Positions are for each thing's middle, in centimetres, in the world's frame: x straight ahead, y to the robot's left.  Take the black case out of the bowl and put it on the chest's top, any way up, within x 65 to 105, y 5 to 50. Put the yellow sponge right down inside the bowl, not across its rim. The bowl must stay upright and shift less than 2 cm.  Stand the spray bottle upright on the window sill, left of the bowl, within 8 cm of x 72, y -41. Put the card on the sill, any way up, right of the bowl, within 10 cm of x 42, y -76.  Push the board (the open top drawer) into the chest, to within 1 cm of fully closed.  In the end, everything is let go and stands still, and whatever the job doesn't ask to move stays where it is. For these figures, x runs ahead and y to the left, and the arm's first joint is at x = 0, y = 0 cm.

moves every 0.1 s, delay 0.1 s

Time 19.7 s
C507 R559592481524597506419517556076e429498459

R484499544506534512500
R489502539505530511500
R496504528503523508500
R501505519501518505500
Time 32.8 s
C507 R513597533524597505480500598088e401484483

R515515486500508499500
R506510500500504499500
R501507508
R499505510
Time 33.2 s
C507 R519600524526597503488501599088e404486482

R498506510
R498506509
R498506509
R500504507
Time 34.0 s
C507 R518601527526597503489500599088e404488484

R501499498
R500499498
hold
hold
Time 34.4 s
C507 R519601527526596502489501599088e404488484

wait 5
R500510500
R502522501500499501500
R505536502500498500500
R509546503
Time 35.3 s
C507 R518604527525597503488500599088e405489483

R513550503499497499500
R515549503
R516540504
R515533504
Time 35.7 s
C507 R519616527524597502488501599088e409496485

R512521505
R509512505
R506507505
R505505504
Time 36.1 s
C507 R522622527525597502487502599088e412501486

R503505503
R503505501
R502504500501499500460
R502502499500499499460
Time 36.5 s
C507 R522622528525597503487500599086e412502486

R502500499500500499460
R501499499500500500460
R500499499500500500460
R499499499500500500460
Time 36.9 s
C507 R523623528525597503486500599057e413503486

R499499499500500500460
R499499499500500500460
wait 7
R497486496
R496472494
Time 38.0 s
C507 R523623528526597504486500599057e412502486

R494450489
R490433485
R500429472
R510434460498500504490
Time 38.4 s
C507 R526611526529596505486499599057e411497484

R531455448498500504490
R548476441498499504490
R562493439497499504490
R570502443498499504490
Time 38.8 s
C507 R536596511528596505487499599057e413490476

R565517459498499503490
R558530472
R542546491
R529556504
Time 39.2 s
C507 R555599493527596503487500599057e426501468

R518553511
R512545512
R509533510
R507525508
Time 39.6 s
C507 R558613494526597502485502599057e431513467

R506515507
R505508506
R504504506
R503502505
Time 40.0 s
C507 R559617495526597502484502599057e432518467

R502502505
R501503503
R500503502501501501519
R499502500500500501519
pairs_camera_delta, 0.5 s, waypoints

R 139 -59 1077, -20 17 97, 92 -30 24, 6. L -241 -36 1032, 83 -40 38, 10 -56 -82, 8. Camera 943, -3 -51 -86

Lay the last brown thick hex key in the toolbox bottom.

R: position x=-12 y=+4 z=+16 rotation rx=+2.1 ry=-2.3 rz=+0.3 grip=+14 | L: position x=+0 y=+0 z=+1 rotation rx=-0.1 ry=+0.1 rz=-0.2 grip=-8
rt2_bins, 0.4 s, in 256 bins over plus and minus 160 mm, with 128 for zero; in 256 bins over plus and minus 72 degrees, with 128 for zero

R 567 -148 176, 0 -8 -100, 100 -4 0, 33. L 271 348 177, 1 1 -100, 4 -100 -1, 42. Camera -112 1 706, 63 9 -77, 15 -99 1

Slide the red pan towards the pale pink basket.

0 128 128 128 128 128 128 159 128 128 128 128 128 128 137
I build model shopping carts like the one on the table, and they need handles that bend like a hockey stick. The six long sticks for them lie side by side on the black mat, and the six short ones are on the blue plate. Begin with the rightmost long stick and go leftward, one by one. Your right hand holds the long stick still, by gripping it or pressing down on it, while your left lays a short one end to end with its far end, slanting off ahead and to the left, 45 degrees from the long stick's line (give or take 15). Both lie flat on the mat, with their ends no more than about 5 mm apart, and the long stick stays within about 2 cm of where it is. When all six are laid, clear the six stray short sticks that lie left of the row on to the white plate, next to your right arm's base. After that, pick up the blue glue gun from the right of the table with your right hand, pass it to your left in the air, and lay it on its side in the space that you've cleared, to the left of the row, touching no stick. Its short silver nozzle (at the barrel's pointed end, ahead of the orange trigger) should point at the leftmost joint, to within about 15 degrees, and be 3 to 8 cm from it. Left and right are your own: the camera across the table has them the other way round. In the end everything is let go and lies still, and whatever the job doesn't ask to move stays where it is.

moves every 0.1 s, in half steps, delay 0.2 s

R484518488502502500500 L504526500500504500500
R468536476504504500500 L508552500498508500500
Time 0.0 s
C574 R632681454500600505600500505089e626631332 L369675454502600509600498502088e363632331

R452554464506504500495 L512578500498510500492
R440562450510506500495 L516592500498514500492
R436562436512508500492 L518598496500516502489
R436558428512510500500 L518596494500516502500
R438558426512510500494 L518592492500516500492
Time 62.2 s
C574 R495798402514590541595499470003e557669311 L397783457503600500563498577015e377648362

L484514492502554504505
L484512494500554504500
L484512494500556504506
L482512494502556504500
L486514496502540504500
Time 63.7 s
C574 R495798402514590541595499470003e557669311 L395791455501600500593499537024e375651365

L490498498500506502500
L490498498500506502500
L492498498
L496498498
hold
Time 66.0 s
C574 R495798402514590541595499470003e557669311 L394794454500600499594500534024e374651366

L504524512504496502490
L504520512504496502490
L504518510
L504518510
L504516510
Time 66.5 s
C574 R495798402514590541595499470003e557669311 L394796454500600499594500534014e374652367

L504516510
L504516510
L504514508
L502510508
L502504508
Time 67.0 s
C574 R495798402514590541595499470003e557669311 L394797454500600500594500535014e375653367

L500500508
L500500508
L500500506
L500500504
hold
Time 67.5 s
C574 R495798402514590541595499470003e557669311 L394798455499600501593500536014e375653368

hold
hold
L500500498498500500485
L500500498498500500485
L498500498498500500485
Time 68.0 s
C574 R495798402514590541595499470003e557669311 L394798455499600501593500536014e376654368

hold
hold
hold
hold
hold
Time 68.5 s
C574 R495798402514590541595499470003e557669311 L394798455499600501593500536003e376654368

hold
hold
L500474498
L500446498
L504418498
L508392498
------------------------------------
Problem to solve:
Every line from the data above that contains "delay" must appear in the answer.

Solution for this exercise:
moves every 0.1 s, delay 0.1 s
moves every 0.1 s, in half steps, delay 0.2 s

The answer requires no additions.